Orthodontic Treatment Consumers: Demographics
Orthodontic treatment consumers in the US tend to be young women from high income families. This information has been entered into row 2 of the "Demographics" spreadsheet tab.
- Almost 60% of Americans who go for orthodontic treatments are from high-income families.
- The majority of orthodontic treatment consumers are 12-15 years old.
- Seeing as the majority of orthodontic treatment consumers are 12-15 years old, their education level is most likely high school.
- A lot of orthodontic treatment consumers are women.

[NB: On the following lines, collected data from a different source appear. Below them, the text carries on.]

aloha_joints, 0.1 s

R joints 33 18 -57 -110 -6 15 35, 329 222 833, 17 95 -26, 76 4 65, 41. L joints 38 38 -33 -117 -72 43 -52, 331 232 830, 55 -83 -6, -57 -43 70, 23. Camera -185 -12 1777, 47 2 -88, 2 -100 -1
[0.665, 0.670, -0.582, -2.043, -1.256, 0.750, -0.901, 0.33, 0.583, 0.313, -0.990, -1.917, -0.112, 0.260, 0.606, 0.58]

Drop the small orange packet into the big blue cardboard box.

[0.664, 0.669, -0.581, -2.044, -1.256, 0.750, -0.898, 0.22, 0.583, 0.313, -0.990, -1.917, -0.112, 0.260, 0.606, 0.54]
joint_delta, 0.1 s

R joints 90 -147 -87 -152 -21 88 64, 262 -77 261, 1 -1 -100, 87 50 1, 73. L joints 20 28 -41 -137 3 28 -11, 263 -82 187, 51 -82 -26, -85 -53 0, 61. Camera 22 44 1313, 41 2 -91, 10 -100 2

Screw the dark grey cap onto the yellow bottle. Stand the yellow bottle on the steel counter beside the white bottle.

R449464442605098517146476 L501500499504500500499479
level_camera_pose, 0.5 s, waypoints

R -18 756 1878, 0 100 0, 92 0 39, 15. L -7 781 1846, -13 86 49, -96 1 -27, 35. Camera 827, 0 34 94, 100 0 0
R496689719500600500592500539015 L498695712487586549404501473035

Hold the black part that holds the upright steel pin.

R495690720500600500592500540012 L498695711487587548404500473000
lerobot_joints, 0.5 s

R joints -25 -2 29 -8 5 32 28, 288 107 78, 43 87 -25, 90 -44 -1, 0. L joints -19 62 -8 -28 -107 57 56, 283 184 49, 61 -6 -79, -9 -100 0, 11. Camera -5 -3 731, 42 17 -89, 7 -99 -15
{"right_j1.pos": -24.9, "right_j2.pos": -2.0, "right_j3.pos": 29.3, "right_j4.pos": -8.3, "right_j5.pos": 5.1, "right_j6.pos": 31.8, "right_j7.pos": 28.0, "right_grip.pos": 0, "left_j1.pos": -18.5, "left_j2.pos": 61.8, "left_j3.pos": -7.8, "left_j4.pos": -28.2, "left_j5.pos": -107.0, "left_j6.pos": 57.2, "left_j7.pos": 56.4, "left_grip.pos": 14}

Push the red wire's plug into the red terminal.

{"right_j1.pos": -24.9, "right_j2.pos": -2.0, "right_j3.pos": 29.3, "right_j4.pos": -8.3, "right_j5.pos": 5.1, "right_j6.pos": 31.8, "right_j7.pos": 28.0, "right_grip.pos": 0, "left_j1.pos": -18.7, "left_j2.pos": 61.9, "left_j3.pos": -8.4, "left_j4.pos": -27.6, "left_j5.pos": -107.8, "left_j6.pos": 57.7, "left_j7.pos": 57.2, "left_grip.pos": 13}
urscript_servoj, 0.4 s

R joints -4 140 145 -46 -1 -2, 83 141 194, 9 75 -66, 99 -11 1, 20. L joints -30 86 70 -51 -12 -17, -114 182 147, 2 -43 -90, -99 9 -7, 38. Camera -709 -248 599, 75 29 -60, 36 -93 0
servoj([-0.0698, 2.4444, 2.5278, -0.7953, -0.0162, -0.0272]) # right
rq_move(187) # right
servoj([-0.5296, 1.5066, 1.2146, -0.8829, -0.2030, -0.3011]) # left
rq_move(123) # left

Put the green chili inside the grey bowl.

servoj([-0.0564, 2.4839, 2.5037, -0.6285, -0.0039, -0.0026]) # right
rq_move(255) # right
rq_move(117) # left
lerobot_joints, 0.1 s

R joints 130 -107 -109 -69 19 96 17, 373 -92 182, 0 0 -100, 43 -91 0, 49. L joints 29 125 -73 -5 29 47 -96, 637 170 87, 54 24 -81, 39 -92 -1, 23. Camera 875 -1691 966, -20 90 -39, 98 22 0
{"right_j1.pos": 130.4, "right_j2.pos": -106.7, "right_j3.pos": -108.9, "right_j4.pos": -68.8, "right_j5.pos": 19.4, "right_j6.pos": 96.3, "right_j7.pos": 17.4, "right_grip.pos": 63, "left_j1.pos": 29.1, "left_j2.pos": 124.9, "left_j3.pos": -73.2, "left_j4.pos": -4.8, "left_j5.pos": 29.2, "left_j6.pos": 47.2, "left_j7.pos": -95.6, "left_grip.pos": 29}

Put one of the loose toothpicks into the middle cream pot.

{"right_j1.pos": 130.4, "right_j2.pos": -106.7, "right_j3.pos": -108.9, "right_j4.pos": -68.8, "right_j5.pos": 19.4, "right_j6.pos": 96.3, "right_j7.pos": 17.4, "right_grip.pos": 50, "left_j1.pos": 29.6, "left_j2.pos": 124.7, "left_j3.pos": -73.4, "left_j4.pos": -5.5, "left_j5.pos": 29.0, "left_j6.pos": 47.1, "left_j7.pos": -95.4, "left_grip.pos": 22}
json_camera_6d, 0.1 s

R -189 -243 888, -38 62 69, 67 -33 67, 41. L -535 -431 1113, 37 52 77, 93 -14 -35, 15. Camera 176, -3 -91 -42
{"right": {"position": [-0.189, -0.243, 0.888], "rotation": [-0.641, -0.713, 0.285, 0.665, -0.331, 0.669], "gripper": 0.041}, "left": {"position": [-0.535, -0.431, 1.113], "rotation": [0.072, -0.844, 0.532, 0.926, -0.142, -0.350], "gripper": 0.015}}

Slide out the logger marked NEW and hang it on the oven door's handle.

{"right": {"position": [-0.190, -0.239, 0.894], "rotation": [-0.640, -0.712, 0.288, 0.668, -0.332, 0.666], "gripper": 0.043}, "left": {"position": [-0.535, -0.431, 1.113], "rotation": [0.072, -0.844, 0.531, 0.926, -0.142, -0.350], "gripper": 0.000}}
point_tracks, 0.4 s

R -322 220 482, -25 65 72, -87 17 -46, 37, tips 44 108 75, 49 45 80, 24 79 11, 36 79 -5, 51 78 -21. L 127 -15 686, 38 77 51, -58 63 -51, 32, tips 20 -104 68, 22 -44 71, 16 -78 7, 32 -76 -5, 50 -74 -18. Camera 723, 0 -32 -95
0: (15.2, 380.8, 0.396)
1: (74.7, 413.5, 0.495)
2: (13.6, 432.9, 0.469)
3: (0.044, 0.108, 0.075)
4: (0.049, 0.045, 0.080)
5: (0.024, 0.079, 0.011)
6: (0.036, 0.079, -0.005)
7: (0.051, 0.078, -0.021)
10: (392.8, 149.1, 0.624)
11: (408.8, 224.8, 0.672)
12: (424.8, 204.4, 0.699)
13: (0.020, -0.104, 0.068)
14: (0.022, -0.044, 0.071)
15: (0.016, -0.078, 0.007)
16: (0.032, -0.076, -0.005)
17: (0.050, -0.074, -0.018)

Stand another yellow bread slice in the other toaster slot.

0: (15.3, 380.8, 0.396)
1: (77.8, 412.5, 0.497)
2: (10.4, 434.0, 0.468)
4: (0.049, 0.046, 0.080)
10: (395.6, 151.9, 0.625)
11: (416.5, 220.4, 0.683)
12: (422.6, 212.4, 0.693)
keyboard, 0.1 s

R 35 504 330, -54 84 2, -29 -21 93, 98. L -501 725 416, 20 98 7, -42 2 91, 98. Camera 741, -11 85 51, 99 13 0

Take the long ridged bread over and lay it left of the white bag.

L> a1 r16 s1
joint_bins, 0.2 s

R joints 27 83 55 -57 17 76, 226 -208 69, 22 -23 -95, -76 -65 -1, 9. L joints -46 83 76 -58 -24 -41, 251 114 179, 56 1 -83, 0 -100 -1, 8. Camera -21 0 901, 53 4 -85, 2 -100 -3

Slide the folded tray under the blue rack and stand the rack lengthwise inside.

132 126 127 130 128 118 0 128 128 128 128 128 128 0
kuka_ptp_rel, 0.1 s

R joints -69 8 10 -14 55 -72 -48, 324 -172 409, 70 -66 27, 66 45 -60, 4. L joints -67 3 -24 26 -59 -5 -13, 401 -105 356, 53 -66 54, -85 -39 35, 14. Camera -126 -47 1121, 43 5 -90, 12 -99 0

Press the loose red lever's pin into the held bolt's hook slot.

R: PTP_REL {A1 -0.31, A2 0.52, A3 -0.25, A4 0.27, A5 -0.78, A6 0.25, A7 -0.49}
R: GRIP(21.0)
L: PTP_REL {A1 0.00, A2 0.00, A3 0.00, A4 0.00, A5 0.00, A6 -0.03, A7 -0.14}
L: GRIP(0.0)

In order to identify the age, gender, ethnicity, income level, and education level of orthodontic treatment consumers in the US, we turned to scientific journals and publications like NCBI. There, we found several studies on the demographics of orthodontic treatment consumers in the US. However, these studies were published over five years ago. For more recent data, we examined data published by US associations such as the American Association of Orthodontists. The association offered insight into the demographics of US orthodontists but nothing on people who go to these orthodontists was mentioned.
We proceeded to examine government resources like the Centers for Disease Control and Prevention. Through this strategy, we found the age and gender of people who need and visit orthodontists. Since we still needed to find the ethnicity, income level, and education level of these individuals, we scoured data intelligence platforms like Statista. The only thing we found through this medium was the average number of weekly patient visits per U.S. dentist. As a last resort, we scanned data published by dental and orthodontist companies such as Johnson Elite Orthodontists. These companies provided some statistics on people who get orthodontic treatments but they were outdated. Since the aforementioned resources failed in finding recent data, we leveraged outdated information published in 2010 on the ethnicity, income level, and education level of orthodontic treatment consumers in the US.